Negli ultimi mesi la community di SpotDL ha visto un'enorme quantità di limitazioni per quanto riguarda lo scaricare le tracce e le playlist degli utenti. il downloader di ChromaWaves però, senza considerare alcuni incidenti, è rimasto attivo, in quanto mi sono assicurato di prevedere diverse situazioni in cui il processo di download si potesse rompere. Infatti, il nostro downloader è rimasto l'unico attivo nella community di SpotDL, ma l’inevitabile era solo dietro l’angolo.
Di recente, infatti, Spotify ha pubblicato un articolo rivolto agli sviluppatori comunicando che le chiavi delle developer app (componente fondamentale per i downloader) saranno limitate unicamente agli account Spotify Premium, e che ogni account avrà la possibilità di usare una sola chiave!
Questo non solo aumenta i costi del mantenimento di ChromaWaves, ma limita enormemente la quantità di tracce scaricabili per giorno.
Cosa succede quindi?
ChromaWaves continuerà a funzionare, ogni utente avrà la possibilità gratuita di ascoltare le tracce già presenti nel server. Per quanto riguarda l’aggiunta delle tracce, sto considerando di abbandonare Spotify, e concentrare il download delle tracce direttamente da YouTube. Questo non è proprio una bella modifica, in quanto il downloader di YouTube non prende gli stessi metadati(copertina dell'album, autore e lyrics) di quello di Spotify.
Sto anche considerando di modificare come funziona il download di ChromaWaves al fine di farlo funzionare unicamente con YouTube music, il che richiederebbe un script completamente nuovo è un bel po' di lavoro. considerato che sono all'università e sto studiando attualmente ingegneria informatica, queste modifiche saranno un'impresa, ma saranno necessarie per garantire la qualità del servizio di ChromaWaves.
A partire da Ottobre 2026 , ChromaWaves sarà hostato su un server privato, e non il server attuale. Il server attuale è un server comprato su OvhCloud, un servizio pubblico che vende server ad alta richiesta. Questa scelta è stata pensata per tagliare i costi di manutenzione del server, portando le spese ad acquistare account Spotify Premium per garantire la qualità del servizio.
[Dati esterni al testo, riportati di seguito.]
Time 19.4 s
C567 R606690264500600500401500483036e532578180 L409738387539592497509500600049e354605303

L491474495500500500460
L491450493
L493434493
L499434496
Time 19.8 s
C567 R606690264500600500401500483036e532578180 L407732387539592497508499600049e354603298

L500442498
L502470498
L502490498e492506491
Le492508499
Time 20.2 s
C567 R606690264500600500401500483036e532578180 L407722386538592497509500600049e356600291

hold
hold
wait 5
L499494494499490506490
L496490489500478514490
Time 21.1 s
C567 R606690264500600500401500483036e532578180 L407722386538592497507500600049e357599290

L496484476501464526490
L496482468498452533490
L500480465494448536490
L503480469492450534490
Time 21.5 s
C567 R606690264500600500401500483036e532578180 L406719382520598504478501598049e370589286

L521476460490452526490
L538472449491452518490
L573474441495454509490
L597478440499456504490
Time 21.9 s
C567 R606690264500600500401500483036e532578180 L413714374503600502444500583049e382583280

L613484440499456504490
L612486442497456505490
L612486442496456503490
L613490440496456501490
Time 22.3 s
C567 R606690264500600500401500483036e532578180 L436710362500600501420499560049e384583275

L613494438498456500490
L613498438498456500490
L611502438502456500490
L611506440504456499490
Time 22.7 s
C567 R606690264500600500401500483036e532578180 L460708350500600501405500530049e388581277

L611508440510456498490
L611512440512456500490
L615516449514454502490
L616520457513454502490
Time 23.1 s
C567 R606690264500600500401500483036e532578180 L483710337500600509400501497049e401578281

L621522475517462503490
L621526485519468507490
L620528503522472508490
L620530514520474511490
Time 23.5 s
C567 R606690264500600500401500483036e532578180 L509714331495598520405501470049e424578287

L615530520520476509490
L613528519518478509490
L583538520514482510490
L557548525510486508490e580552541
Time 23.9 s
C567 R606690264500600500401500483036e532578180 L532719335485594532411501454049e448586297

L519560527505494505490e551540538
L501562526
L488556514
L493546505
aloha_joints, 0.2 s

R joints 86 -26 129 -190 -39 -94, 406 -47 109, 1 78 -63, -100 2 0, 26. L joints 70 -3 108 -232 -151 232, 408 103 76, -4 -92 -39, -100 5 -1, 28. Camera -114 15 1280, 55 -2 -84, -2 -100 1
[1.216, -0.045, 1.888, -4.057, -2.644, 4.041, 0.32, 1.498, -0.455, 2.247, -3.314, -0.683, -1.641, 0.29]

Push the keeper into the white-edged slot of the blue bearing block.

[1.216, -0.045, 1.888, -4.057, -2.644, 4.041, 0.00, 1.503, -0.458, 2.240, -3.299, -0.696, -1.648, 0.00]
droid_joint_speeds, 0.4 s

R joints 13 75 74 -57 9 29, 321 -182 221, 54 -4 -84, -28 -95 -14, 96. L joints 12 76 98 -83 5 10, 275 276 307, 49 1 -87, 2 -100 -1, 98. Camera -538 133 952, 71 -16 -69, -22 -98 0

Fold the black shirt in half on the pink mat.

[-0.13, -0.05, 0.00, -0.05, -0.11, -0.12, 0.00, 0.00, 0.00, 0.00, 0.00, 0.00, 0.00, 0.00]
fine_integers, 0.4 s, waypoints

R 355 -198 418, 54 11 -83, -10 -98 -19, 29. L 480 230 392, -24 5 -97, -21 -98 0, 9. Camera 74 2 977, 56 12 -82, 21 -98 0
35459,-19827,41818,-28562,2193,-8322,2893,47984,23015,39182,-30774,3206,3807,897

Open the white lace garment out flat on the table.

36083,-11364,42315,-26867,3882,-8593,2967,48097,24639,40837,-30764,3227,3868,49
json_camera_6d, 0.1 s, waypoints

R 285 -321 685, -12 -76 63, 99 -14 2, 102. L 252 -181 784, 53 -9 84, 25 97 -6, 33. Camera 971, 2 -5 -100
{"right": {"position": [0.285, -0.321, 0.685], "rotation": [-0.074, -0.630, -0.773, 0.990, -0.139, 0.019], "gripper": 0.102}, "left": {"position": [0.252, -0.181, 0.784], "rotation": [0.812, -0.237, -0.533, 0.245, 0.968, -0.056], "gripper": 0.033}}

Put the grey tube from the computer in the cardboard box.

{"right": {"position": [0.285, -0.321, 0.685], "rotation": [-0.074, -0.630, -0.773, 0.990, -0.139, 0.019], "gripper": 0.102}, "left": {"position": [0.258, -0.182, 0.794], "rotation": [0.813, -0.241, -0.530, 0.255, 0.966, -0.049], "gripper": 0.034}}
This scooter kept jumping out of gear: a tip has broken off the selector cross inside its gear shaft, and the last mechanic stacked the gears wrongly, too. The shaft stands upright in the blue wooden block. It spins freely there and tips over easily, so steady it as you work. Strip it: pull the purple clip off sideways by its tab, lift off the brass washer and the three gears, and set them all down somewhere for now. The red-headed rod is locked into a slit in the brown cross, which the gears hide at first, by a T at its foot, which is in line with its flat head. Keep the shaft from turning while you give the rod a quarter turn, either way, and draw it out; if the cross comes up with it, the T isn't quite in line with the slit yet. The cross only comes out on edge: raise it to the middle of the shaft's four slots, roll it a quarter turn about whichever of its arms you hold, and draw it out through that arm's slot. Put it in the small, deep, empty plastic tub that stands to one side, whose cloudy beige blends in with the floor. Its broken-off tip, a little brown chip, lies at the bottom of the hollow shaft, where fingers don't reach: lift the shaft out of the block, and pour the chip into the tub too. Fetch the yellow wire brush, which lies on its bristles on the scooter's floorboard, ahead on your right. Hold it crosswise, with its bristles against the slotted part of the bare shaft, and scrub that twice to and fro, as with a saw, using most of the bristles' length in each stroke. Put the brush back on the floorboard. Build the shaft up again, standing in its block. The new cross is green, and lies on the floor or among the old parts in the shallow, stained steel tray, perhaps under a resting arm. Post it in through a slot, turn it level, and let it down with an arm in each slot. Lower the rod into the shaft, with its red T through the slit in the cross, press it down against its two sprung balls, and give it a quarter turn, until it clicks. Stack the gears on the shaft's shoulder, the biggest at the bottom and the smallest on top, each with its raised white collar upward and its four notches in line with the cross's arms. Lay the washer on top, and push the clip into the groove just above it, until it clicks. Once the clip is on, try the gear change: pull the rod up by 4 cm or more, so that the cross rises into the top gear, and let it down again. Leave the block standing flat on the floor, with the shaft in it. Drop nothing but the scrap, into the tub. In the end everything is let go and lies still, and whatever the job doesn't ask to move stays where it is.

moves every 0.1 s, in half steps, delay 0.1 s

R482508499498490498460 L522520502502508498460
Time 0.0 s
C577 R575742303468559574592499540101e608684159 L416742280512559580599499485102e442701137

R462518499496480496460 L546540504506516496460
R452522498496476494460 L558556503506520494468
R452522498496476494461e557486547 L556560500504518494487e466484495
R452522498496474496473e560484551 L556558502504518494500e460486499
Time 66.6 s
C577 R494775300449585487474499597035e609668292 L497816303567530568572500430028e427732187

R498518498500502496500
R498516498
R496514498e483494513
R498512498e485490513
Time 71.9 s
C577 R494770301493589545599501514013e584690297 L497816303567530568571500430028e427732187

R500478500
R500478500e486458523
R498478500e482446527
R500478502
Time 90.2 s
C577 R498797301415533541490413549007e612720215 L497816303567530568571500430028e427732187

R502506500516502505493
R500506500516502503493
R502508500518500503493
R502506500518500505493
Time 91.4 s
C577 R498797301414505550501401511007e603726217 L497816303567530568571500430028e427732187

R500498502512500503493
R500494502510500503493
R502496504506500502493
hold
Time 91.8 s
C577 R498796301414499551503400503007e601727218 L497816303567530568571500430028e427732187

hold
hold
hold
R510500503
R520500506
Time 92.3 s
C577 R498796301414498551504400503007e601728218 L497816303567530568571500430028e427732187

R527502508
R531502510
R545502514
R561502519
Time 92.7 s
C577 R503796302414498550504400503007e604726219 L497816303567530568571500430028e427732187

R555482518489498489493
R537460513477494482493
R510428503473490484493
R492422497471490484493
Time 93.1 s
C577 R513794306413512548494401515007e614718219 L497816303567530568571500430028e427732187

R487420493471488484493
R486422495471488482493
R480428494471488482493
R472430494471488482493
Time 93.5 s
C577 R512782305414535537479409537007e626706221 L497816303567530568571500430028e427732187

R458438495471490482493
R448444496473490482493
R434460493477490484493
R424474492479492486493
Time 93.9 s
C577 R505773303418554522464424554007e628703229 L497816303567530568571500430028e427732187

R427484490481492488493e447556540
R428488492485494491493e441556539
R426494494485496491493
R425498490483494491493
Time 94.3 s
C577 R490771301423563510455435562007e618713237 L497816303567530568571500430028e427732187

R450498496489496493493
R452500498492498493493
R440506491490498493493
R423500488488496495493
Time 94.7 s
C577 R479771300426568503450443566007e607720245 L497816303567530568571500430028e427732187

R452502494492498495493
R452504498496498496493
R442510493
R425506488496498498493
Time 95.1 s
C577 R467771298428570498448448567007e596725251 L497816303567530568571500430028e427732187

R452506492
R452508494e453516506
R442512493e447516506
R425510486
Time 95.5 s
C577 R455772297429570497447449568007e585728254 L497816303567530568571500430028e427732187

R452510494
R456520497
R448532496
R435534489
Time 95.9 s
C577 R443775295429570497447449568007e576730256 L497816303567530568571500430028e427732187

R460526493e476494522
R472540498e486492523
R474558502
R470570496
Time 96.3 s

Per adesso invece, ci saranno delle considerazioni sul budget per mantenere il servizio attivo, e non è ancora chiaro se il download per Spotify rimarrà attivo o no. gli utenti saranno comunque capaci di scaricare la musica personalizzata attraverso YouTube.
A parte il Downloader di Spotify, l'esperienza utente rimarrà invariata.